What is the acceptable level of iron in well water?

The EPA Secondary Maximum Contaminant Level for iron is 0.3 mg/L (0.3 ppm). This is a non-enforceable aesthetic standard — not a health limit. Staining begins at around 0.3 ppm. Most water treatment equipment is rated to reduce iron to below 0.3 ppm as a treated water target.

Is iron in well water bad for you?

Not at typical concentrations. The EPA limit is aesthetic, not health-based. Iron becomes a practical problem — staining, taste, equipment damage — long before it becomes a health concern.
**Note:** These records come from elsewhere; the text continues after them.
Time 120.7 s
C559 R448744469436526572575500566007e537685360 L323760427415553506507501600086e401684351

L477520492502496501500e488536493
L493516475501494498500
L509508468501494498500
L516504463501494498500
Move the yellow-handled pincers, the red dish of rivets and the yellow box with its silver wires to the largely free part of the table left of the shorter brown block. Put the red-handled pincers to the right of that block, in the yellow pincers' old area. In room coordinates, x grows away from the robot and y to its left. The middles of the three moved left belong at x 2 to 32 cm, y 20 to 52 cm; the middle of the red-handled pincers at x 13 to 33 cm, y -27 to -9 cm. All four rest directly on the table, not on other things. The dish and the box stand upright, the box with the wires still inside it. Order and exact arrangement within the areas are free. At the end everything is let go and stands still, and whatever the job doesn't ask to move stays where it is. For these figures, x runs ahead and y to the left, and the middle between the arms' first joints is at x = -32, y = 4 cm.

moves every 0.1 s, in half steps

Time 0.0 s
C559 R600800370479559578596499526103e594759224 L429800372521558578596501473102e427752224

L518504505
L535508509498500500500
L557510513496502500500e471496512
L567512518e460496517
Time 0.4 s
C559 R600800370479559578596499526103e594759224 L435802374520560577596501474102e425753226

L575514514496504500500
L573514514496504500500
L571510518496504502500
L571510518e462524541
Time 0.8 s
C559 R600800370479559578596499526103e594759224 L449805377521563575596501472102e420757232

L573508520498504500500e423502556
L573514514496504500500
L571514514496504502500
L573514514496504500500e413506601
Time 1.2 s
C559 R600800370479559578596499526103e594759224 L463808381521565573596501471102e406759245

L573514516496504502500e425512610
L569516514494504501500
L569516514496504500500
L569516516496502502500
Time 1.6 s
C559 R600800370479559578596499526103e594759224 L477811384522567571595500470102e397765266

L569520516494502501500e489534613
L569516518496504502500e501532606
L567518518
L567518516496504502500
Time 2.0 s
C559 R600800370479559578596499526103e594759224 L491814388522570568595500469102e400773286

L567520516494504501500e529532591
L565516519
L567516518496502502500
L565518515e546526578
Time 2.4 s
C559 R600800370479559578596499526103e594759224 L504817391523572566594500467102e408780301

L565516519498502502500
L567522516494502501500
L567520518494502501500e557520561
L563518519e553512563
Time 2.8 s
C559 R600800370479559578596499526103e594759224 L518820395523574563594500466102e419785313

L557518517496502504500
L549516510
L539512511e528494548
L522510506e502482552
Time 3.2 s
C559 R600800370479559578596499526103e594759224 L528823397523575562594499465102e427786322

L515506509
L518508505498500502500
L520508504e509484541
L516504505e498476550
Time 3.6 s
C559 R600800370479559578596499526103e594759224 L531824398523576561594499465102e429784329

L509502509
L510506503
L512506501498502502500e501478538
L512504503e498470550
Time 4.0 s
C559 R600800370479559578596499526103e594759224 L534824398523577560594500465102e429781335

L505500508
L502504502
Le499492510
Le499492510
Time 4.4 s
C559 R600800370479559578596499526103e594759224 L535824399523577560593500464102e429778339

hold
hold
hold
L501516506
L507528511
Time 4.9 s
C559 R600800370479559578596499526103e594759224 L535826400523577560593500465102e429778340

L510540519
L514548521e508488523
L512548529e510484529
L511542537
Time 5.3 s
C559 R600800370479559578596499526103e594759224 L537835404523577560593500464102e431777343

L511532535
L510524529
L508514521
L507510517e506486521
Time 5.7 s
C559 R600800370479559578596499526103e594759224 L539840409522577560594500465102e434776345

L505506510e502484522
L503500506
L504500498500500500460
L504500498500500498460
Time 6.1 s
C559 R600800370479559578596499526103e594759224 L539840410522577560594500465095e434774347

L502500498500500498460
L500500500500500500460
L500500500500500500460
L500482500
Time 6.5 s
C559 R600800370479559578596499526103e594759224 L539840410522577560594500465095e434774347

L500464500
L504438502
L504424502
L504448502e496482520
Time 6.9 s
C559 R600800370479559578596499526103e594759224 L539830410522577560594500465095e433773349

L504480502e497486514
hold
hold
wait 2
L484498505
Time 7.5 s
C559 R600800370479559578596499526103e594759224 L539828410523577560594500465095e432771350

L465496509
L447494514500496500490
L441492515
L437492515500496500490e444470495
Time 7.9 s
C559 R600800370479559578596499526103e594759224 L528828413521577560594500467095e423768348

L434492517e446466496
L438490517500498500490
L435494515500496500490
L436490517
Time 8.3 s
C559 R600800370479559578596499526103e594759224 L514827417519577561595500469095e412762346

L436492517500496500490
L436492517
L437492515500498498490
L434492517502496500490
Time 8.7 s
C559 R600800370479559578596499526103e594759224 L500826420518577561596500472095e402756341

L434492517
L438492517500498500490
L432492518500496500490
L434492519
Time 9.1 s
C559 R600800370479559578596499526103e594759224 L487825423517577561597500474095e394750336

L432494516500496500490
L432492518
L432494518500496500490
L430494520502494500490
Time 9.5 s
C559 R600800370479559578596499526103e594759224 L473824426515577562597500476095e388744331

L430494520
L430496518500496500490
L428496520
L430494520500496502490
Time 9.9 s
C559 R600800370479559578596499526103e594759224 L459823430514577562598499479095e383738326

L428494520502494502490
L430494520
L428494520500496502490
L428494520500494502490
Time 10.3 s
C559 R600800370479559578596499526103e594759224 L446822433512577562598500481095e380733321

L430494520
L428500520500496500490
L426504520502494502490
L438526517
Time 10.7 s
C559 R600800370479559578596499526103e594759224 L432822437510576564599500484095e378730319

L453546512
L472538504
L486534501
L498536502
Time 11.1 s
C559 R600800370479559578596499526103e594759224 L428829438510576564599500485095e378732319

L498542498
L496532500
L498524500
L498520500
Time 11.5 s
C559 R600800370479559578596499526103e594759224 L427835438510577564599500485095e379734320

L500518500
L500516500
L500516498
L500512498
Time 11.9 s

Very high concentrations may cause gastrointestinal discomfort in sensitive individuals. If iron bacteria are present, test for coliform and E. coli as a precaution.

What is the difference between ferrous and ferric iron?

Ferrous iron (Fe²⁺) is dissolved and invisible — water runs clear from the tap but stains after exposure to air. Ferric iron (Fe³⁺) is already oxidized — visible as rust-colored particles or turbidity directly from the tap. Most well water contains primarily ferrous iron, which must be oxidized before it can be filtered. Ferric iron can be physically filtered directly.

Does a water softener remove iron from well water?

Only at very low concentrations — up to about 1–2 ppm as incidental removal. Above that, iron fouls softener resin permanently. The correct approach is a dedicated iron removal system installed before the softener, so the softener sees iron-free water.

How do I remove iron from well water naturally?

Aeration — exposing water to air — oxidizes dissolved ferrous iron to ferric, which can then be filtered. A simple aeration tank or venturi air injector ahead of a sediment filter handles low iron concentrations (under 3–5 ppm). This is effective for moderate iron without sulfur. For higher concentrations or when sulfur is also present, chemical oxidation (peroxide or chlorine injection) is more reliable than aeration alone.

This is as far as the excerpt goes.